Wicked
C’è un momento in cui l’opulenza tipica dei musical fantasy fa un passo indietro. Il film toglie, toglie, toglie e si arriva a una sorta di sequenza zero, centrale a livello di tempo (più o meno metà film) e centrale a livello narrativo. È uno spartiacque. La musica cessa, i personaggi smettono di dimenarsi e di ballare forsennatamente su ogni oggetto di scena. Lo spettatore è costretto a stringere gli occhi, a aguzzare la vita e a farsi attento. Non più trascinato dalla corrente caotica del musical, ma fermo, fluttuante, in una sorta di bolla d’aria.
Galinda e Elphaba, la strega bella e la strega verde e “cattiva”, si trovano una di fronte all’altra.
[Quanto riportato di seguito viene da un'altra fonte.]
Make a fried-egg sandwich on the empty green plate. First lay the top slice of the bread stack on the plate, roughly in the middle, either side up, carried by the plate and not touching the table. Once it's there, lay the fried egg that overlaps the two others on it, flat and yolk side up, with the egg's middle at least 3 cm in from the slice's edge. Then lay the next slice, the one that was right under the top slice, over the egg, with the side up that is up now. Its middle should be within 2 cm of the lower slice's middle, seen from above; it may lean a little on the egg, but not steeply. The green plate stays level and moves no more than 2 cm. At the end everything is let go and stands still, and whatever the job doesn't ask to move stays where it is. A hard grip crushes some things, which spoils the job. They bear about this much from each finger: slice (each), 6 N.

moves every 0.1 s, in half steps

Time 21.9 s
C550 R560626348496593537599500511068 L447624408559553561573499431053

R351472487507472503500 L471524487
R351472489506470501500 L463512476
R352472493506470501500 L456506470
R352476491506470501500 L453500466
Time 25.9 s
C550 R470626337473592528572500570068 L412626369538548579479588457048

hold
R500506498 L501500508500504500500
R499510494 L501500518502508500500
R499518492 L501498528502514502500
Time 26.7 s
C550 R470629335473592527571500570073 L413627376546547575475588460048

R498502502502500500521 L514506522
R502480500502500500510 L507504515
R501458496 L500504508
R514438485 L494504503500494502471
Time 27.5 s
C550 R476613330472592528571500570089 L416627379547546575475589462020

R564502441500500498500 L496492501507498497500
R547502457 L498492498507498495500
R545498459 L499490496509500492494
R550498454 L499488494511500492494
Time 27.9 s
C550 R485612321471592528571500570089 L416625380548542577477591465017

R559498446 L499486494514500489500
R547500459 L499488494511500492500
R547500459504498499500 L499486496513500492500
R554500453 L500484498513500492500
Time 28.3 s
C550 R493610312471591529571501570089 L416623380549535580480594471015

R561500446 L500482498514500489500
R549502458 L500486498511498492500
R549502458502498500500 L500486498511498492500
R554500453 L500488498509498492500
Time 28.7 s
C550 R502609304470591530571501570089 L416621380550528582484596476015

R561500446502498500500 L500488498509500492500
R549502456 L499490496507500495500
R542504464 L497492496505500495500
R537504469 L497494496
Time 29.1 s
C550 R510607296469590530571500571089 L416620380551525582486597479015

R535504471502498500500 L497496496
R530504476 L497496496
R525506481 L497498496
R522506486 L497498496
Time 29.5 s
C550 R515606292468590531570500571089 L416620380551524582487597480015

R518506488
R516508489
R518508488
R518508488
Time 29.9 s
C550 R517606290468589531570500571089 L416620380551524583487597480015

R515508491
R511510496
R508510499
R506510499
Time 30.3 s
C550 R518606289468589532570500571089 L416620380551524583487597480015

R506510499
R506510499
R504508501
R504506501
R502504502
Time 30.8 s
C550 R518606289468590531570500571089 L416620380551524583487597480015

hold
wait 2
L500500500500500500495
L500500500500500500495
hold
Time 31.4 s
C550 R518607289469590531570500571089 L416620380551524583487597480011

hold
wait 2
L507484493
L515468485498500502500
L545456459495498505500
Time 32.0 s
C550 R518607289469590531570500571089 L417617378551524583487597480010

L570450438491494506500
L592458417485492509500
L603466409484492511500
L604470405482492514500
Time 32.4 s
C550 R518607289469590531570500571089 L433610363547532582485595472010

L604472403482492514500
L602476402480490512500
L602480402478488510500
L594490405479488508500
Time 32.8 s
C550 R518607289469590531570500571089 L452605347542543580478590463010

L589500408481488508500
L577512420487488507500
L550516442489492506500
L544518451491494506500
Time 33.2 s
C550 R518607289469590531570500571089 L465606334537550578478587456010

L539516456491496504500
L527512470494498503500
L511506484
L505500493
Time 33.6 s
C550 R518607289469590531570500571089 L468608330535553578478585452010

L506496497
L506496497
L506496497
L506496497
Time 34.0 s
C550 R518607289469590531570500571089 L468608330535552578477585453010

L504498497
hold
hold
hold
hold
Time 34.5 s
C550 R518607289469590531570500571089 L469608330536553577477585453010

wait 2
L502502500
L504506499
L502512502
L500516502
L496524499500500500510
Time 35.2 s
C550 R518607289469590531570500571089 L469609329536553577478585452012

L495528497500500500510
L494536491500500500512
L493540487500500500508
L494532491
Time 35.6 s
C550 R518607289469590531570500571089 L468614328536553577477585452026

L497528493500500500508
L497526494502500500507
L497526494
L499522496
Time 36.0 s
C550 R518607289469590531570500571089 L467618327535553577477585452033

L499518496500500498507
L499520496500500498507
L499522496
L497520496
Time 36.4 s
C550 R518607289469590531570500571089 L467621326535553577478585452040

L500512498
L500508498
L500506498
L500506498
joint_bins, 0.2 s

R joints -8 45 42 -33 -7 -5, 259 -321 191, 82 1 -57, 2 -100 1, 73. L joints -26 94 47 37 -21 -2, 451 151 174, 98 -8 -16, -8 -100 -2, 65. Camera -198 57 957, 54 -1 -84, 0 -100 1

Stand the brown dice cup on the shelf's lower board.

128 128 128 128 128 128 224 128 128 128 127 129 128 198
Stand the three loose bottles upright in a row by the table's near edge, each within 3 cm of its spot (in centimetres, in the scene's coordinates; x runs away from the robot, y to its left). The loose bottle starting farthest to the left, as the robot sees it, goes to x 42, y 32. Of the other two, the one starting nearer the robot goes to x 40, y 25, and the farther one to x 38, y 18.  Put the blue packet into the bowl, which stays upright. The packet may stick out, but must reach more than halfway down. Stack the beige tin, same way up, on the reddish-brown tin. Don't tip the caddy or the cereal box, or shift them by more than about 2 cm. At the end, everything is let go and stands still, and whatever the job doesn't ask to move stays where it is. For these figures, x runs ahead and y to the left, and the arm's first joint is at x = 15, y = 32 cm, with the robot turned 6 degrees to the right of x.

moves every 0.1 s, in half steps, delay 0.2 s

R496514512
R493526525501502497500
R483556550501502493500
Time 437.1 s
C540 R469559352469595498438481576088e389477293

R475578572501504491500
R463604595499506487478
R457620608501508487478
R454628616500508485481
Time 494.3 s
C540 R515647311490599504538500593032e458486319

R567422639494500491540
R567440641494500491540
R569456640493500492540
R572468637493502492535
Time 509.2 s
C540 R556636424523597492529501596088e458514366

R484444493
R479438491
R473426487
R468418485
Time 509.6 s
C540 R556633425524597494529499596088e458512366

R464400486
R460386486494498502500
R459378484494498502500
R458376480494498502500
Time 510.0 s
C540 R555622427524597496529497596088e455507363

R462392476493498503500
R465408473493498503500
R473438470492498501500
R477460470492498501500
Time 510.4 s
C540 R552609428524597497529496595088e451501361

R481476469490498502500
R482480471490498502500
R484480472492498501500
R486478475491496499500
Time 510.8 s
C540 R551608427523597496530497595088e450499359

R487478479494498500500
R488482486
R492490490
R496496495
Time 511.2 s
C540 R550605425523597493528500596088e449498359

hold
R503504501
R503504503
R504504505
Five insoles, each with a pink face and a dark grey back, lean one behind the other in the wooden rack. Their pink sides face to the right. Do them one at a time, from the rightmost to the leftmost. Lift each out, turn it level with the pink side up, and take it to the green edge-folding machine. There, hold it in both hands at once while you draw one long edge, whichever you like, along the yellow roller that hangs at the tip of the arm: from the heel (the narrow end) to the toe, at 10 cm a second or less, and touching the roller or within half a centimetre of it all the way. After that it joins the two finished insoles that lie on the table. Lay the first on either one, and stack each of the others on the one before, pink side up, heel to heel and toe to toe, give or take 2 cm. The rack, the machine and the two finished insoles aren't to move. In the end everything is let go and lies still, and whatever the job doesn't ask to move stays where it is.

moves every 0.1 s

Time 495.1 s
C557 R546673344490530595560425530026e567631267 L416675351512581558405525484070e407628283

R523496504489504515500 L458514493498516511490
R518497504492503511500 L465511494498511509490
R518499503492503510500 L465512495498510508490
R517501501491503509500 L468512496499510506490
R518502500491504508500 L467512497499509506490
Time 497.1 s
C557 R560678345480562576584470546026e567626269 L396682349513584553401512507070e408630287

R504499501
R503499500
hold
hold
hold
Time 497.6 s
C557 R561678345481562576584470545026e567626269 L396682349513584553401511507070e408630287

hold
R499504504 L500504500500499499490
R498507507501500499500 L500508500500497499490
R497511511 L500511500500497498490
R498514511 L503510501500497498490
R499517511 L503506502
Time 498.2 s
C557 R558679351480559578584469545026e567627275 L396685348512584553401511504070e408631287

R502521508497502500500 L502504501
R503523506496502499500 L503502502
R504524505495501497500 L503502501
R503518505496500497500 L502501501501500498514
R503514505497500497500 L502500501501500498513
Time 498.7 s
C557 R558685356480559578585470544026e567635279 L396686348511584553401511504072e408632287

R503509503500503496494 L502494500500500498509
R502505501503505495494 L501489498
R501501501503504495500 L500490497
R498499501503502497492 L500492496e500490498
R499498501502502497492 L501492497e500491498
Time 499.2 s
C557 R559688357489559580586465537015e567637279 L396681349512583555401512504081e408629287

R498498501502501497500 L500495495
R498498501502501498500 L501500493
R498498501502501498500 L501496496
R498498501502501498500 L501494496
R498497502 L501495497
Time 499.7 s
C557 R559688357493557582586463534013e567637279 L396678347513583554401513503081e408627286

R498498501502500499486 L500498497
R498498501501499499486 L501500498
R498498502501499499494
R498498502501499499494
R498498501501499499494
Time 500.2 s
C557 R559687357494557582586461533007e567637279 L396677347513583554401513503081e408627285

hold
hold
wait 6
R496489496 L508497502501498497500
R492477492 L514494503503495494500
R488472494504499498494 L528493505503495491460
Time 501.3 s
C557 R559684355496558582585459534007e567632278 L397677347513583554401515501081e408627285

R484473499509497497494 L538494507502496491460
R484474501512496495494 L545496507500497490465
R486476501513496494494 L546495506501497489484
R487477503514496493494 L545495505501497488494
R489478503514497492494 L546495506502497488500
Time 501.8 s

Imitano una i movimenti dell’altra, in quello che a poco a poco sembra diventare un leggero passo a due, una danza ingenua e tenera, senza regole, se non quelle di specchiarsi l’una nell’altra. La musica riprende, ma piano. Il pianoforte fa una nota, poi lentamente ne emette un’altra. I movimenti sono sempre più strani e ravvicinati. Finché le due streghe non si abbracciano e Galinda non asciuga una lacrima a una Elphaba che sospira emozionata e non più sola.
Poi il film riprende il suo roboante e barocco volteggiare in cieli e scenografie coloratissime. Ma quella scena. Quella scena: lì l’una diventa l’altra; le due ragazze si specchiano e il bello vede il brutto e il brutto vede di sé il bello; il buono ha il malvagio nel suo rovescio e il malvagio è un buono che non ha avuto le giuste possibilità. Tutti diventiamo responsabili delle azioni altrui. Tutti diventiamo artefici e padroni delle emozioni altrui. Nell’abbraccio di Galinda, ogni Elphaba che è in noi, donna speciale dal talento immenso e ai più incomprensibile, piange e sente l’abbraccio che avrebbe sempre voluto sentire. Ogni persona “diversa” è diversa perché lo decidono gli altri. Ma ha la stessa immensa voglia di ricevere amore e comprensione, come tutti.
In attesa spasmodica di Wicked parte due.